Las tres edades de Internet

José Luis Trullo.- Quienes ya tienen cierta edad, aún lo recordarán: cuando, hacia mediados de los 90 del pasado siglo, la red de redes abandonó su primario uso militar y pasó a difundirse como una herramienta de comunicación entre las personas, se produjo un gran big bang (análogo, tan solo, al que a mediados del siglo XV supuso la invención de la imprenta de tipos móviles por parte del alemán Gutenberg). Proliferaron las listas de distribución, los chats, los foros, los primeros blogs… Muchos solitarios, tildados de fantoches por sus convecinos, descubrieron que tenían cientos, miles de almas gemelas dispersas por el orbe, con las cuales ahora podían interactuar, sentirse acompañados y, en no pocos casos, pergeñar proyectos comunes interesantes y productivos (y no únicamente para sí mismos). Cierto es que, junto a ellos, también salieron a la luz los peores monstruos del ser humano, amplificados extraordinariamente: depredadores sexuales, acosadores de ambos sexos, fabricantes de bulos, vendedores de humo… Fue algo así como si la humanidad, en su conjunto, se proyectara sobre la pantalla, con todas sus fobias y sus filias, su grandeza apabullante y su infinita miseria…

Esta “primera edad” de Internet experimentó una súbita mutación con la llamada red 2.0, es decir: la de las redes sociales, articuladas ya en cuanto plataformas universales en manos de empresas con una vocación comercial. El primer impacto que tuvo el rápido éxito de Twitter y Facebook sobre la forma en que el grueso de los usuarios utilizaban Internet fue la constitución de algo así como un sujeto virtual único, heredero remoto de la antigua opinión pública, ya demolida. Así, si la primera edad de Internet había descrito un movimiento centrífugo, de fértil dispersión de las propuestas, esta segunda imprimió otro centrípeto, restringiendo más y más el calado de las mismas hasta límites claustrofóbicos. Por lo pronto, ya era menester ajustarse a las normas y caprichos de los administradores de dichas redes: reducción de los textos a la mínima expresión, expansión de la preponderancia de la imagen respecto a la palabra, inducción a la búsqueda de la popularidad mediante likes y retuiteos… La generalización del uso móvil de la red aceleró este proceso de manera extraordinaria. Todo ello supuso, aparte, el abandono de las mejores vetas de la red 1.0: adiós a los mejores blogs, a las fértiles discusiones, al aprendizaje común; hola, postureo. Instagram no hizo más que rematar a un cuerpo ya moribundo.

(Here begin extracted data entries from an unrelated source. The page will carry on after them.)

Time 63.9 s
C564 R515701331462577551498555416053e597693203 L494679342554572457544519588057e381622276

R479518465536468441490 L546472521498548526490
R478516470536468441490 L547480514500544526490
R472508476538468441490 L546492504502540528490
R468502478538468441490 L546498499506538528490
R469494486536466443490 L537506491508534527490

Que las redes sociales están acarreando un empobrecimiento del debate público no necesita mayor demostración: basta con echarle un ojo (dos, sería excesivo: no lo merecen, por lo zafios y chabacanos) a los comentarios que suscitan entre sus usuarios las noticias de los grandes medios de prensa para que se nos caiga el alma a los pies. Aún más cuando, como se está constatando en los últimos tiempos, se han empezado a detectar proyectos articulados para sofocar la propia libertad de expresión, aplicando supuestos controles de calidad que, en la mayoría de los casos, apenas logran encubrir su propósito represor del pluralismo ideológico.

Así las cosas, cabe preguntarse si no ha llegado el momento de dar un paso decidido hacia una nueva edad de Internet (a la cual no califico de tercera para que a nuestros delicados oídos no se les antoje senil), en la cual retomásemos toda aquella riqueza y vitalidad de los primeros tiempos, bien que adaptándose a los nuevos hábitos de uso de la red. Se perciben síntomas de hartazgo entre quienes, desolados por la depauperación del espíritu colectivo que suponen Twitter y Facebook, parecen a la espera de que dicha mutación sea una realidad. No es posible continuar durante mucho tiempo más en el actual estado de postración colectiva. ¿Quién le pondrá el cascabel al gato? Permanezcan atentos.